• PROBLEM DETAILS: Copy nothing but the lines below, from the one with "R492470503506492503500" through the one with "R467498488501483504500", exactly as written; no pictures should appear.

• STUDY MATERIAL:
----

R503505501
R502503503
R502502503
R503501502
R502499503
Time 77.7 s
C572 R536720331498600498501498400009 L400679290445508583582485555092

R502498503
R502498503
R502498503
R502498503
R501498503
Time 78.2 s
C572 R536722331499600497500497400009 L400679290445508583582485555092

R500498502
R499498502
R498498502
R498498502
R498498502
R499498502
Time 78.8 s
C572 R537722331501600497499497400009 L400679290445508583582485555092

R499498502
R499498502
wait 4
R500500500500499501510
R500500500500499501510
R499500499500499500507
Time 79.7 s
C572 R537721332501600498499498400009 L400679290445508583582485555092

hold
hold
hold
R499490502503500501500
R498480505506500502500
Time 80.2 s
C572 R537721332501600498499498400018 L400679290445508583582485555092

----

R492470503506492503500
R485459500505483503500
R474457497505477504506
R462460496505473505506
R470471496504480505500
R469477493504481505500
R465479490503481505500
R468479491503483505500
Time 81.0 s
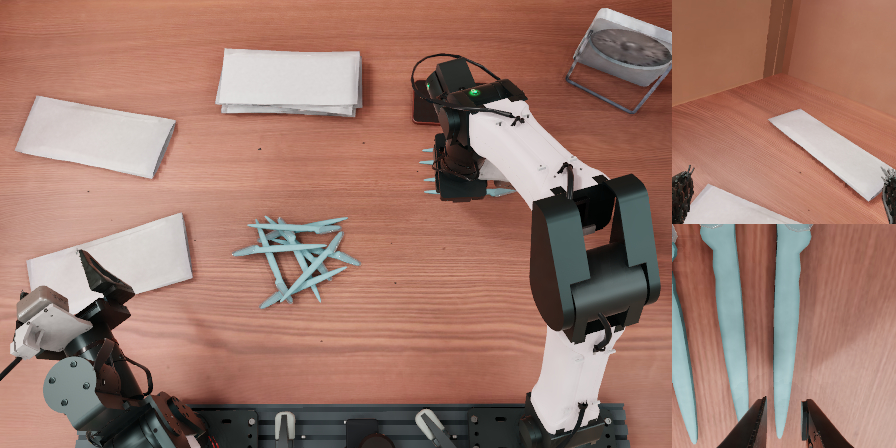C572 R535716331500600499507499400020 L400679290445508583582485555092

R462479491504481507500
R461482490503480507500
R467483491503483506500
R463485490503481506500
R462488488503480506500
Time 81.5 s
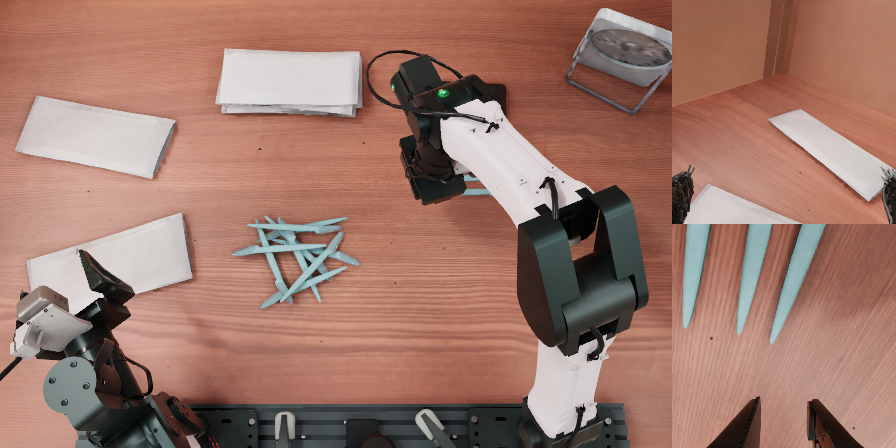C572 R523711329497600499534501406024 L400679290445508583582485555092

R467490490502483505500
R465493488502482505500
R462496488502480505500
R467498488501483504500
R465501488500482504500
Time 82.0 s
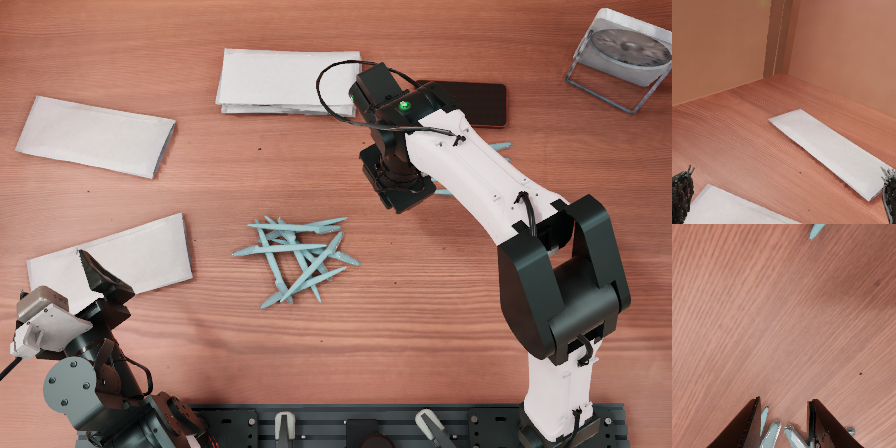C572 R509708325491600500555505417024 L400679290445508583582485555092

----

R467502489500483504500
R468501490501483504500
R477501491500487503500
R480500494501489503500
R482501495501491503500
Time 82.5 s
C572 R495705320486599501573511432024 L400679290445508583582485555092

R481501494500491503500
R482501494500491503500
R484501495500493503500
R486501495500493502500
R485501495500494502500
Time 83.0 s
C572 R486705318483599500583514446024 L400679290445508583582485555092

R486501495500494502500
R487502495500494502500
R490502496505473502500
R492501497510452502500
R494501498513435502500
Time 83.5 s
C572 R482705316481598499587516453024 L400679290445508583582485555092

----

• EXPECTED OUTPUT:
R492470503506492503500
R485459500505483503500
R474457497505477504506
R462460496505473505506
R470471496504480505500
R469477493504481505500
R465479490503481505500
R468479491503483505500
Time 81.0 s
C572 R535716331500600499507499400020 L400679290445508583582485555092

R462479491504481507500
R461482490503480507500
R467483491503483506500
R463485490503481506500
R462488488503480506500
Time 81.5 s
C572 R523711329497600499534501406024 L400679290445508583582485555092

R467490490502483505500
R465493488502482505500
R462496488502480505500
R467498488501483504500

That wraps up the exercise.